Изменить размер шрифта - +

По купе разливалась вонь канализации. Билл все еще спал, а Гимпо пытался выпутаться из простыни, разукрашенной в угрюмо экспрессионистской манере Джексона Поллока – размашистыми мазками физиологических выделений и черной крови. При этом он громко стонал. Обе губы у него разбиты, под глазом – фингал. Потом я услышал какое-то шевеление и истошный вопль. Это Билл спрыгнул со своей зловонной подстилки. Его бледный лик исказился от ужаса, и он бешено замахал рукой, стряхивая прилипшую к ней мелко нарубленную человеческую печенку. Он быстро прикрыл одеялом что-то у себя на полке и пулей вылетел из купе. Я издал утренний громоподобный пердунчик и бросился следом за ним.

 

Я уже пожалел, что разорвал те страницы. Все– таки там попадались и дельные мысли; например, про мое убеждение, что хотя наши тела и стареют, изнашиваются и распадаются на кусочки, в сердце каждого человека есть некий юный цветок, который растет и цветет до последнего мига – до самой смерти. Ладно, сделаем перерыв. Закрываю блокнот и смотрю в окно: сосны в шубах из снега и млечное небо. Грусть потихонечку отступает. Мир – вот он, на месте, и я себя чувствую очень даже неплохо. Попробую все-таки восстановить тот кусок.

На последней странице из тех, что я вырвал и разорвал, я сравнивал жизнь с подъемом на гору. Я писал, что как раз в прошлом году я добрался до очередного, казалось бы, непреступного перевала, откуда уже видно вершину. Да, подъем сделался круче, теперь на тропе попадаются шаткие камни и ледяные участки, но я вижу вершину – то есть я очень надеюсь, что это вершина, – и знаю, что должен подняться туда. Пройти по этой тропе до конца. Я вдруг понимаю, что наша поездка на Северный полюс с иконой Элвиса, она ничего не изменит; что мы с Z и Гимпо просто пытаемся убежать от повседневной убогой рутины, просто хотим посмеяться – за счет тех, кого любим. Я уверен, что даже те, настоящие, исторические волхвы тоже пытались сбежать от чего-то, что доставало их в жизни, и у них тоже были свои разногласия и свои сложности на пути в Вифлеем. Да, они тоже нюхали вонь своего пердежа. Но все равно я надеюсь, что мы потихонечку приближаемся к этой манящей вершине. Да, может быть, я никогда до нее не дойду, но я хотя бы пытаюсь дойти.

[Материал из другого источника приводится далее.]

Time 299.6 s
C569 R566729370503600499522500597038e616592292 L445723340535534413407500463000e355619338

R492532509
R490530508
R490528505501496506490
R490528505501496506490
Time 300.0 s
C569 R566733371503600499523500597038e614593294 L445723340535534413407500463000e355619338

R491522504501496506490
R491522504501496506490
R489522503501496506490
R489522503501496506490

В дверь стучат. Проводник. Мы прибываем в Рованиеми через пятнадцать минут. Надо вставать – собираться. Прочь, тяга к самокопанию! Прочь, сомнения к себе! Поезд уже тормозит. Все, приехали. Выбираемся из купе. Кстати, уже перед самым выходом мы с Z завели разговор о членах. В частности, мы говорили о том, что было бы классно разжиться таким теплым нижнем бельем типа цельного комбинезона, которые носят ковбои в фильмах – когда пьют кофе, поднявшись с постели, или когда раздеваются в будуаре в борделе, где их, как правило, и пристреливают. Ну, ковбоев.

 

Мы сошли с поезда прямо в сугробы. Ощущение было сродни религиозному экстазу: я как будто очистился и возродился в холодном снегу. Сухой воздух с легким привкусом металла оседал в легких узорной изморозью. Свет падал под углом в семьдесят градусов, и на землю ложились длинные золотистые тени; небо одело нас розовым и желтовато-оранжевым; ветра не было вообще.

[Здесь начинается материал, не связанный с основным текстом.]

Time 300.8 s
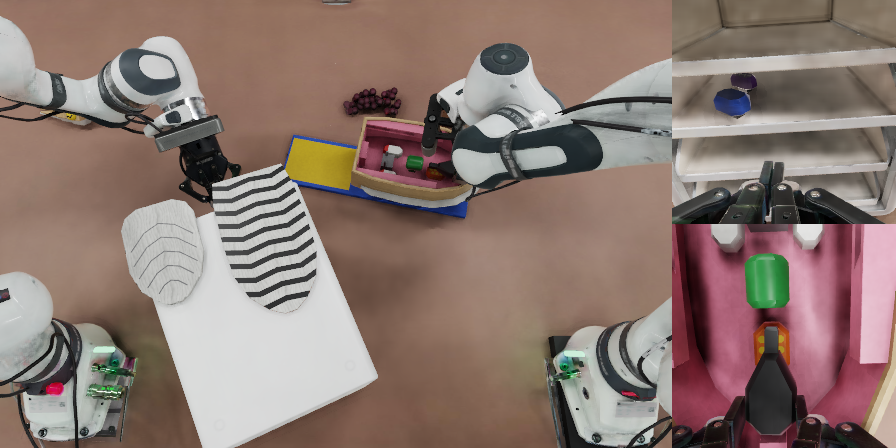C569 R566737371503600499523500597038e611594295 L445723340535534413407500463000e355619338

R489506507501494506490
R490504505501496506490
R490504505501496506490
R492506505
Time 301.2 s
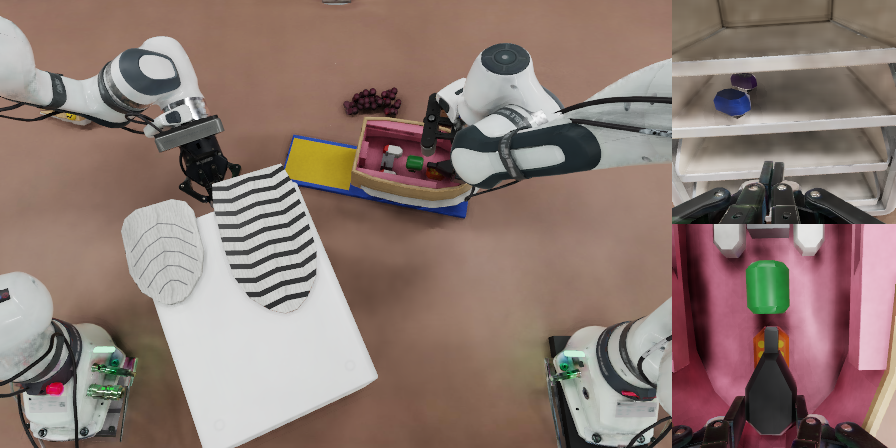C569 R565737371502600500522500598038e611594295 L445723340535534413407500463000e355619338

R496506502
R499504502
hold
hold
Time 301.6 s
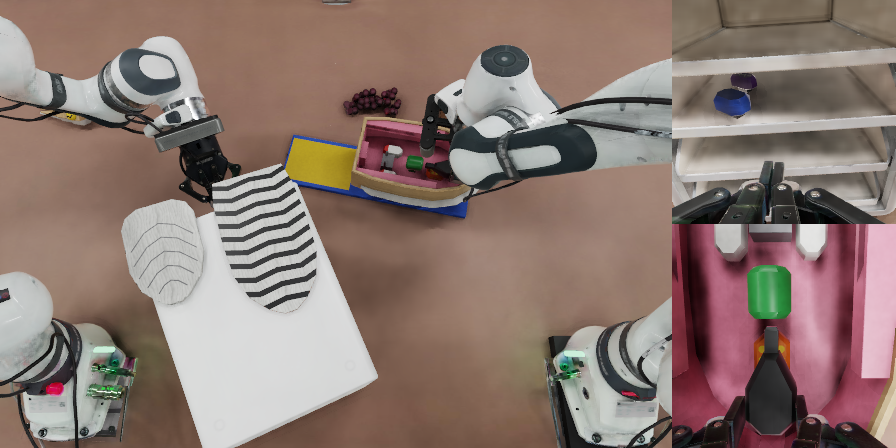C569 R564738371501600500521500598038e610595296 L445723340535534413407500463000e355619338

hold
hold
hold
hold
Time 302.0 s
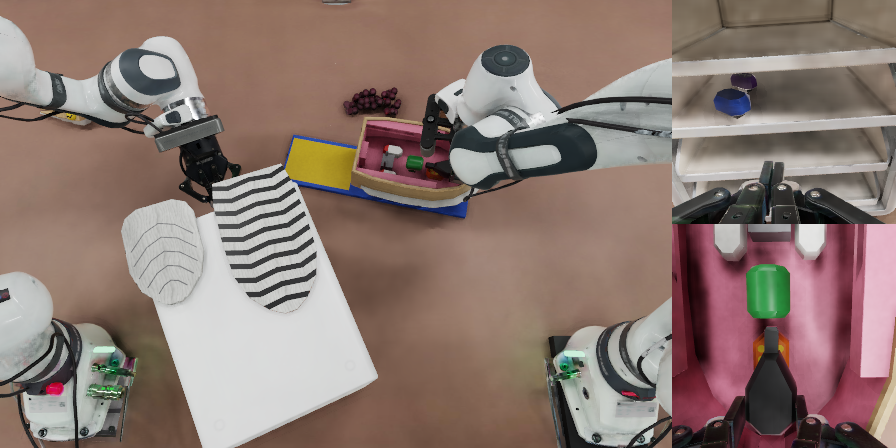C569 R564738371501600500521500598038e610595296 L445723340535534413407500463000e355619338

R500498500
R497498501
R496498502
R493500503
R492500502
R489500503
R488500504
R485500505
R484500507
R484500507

Ну да, разумеется. Мы были последними, кто вышел из поезда. Бля, эта последняя фраза вызвала мощный прилив эмоций, и у меня в голове зазвучал голос Тома Джонса: «Зеленая травка у дома». Это одна из тех песен, которая вспоминается мне часто– часто, и я полностью отождествляю себя с ее главным героем: я тоже сижу в камере смертников, и готовлюсь к великому неизвестному, и вспоминаю счастливое детство, которое у меня было – или, может быть, не было, – уже так давно. В Рованиеми нету зеленой травки. Но зато есть ощущение, что мы покидаем привычный, знакомый мир и вступаем в великое неизвестное.

Пока мы продирались сквозь хрусткий снег, я думал о пытках и гестаповцах в длинных плащах из черной кожи.